The past few weeks have produced a spate of distressing news for some of the mainstays of Europe's high-tech industry. At state-owned French computer maker Groupe Bull, for instance, record losses of $2 billion over the past three years finally did in Chairman Francis Lorentz on June 23. But the government's curious choice of successor, Bernard Pache, the head of the state coal company, seems ominous. He is better known for mothballing businesses than for rebuilding them.

Bull was far from alone in making European high-technology analysts uneasy. Only days earlier, Dutch behemoth Philips Electronics destroyed the optimism building around its return from massive 1990 losses with the news that its flagship consumer-electronics business is floundering. Perhaps more unsettling, Germany's Siemens has quietly decided against dumping more cash into a losing war with Japanese and South Korean memory-chip rivals. The decision will knock Europe out of the global race in a critical technology after 1995--and leave Siemens' partner, IBM, searching for a new mate.

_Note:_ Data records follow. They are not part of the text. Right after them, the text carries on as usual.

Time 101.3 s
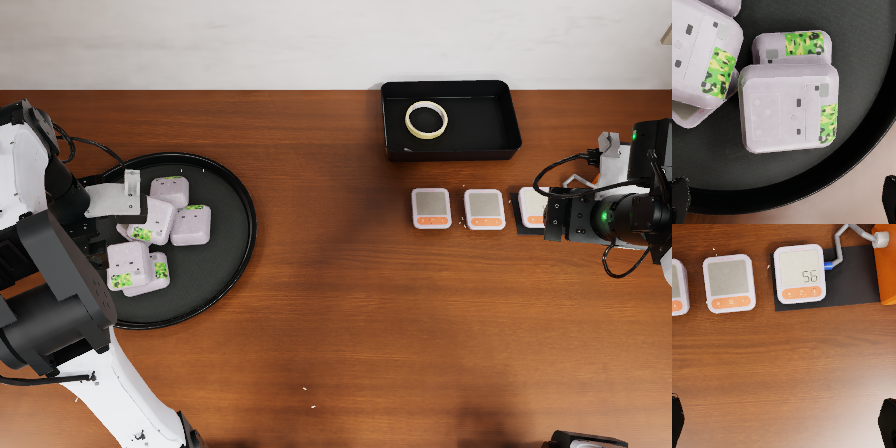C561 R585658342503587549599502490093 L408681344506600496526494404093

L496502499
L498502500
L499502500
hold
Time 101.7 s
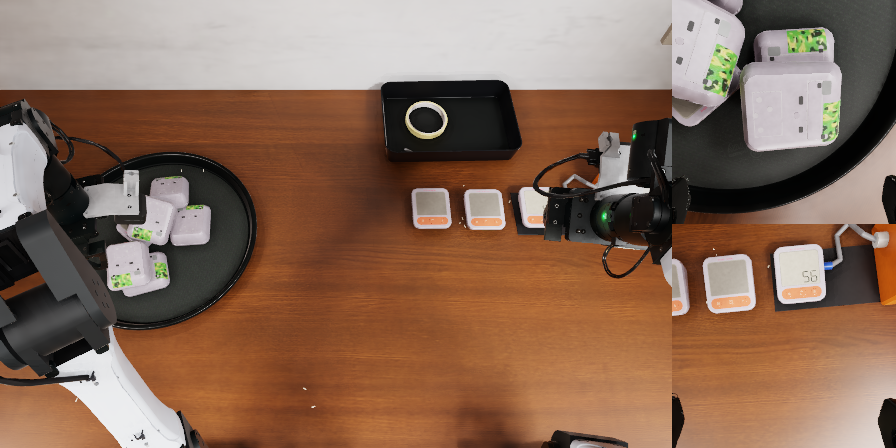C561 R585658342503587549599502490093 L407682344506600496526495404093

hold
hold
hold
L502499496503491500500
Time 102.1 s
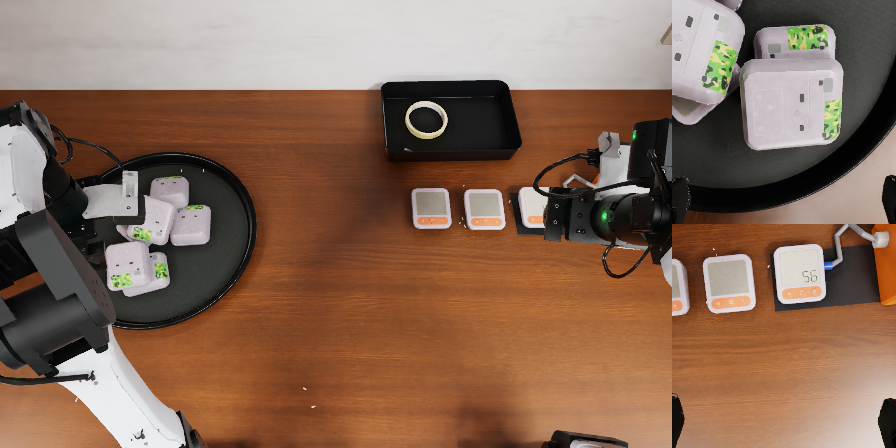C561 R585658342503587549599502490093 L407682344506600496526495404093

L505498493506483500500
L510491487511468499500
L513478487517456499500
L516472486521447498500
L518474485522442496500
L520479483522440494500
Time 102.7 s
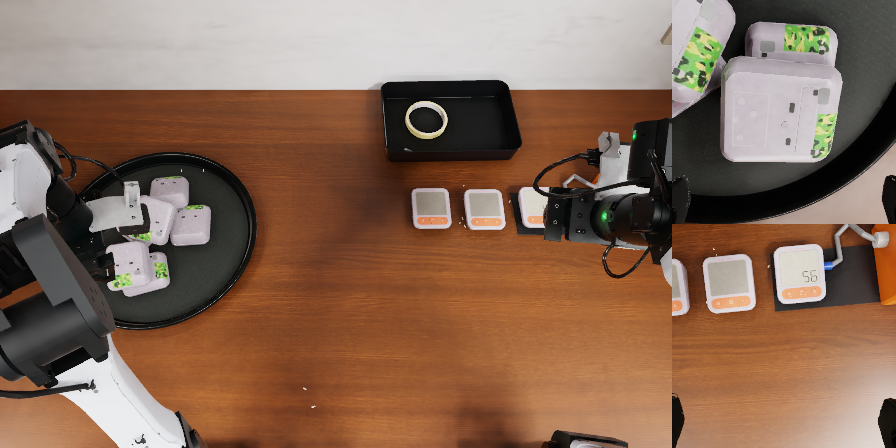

HYBRIDS. All in all, these developments are "further indication that Europe's old-line players are still struggling to compete," says William J. Pade, head of McKinsey & Co.'s European electronics consultancy in London. Last year, the Continent's trade deficit in high-tech products--mainly computers, chips, and consumer electronics--hit a staggering $40 billion. And, Pade warns, "things will get worse rather than better."

That will put pressure on European players to accelerate ties to U.S. and Asian allies for new technology and investment. The result may be more global hybrids operating in a web of cross-ownerships and alliances.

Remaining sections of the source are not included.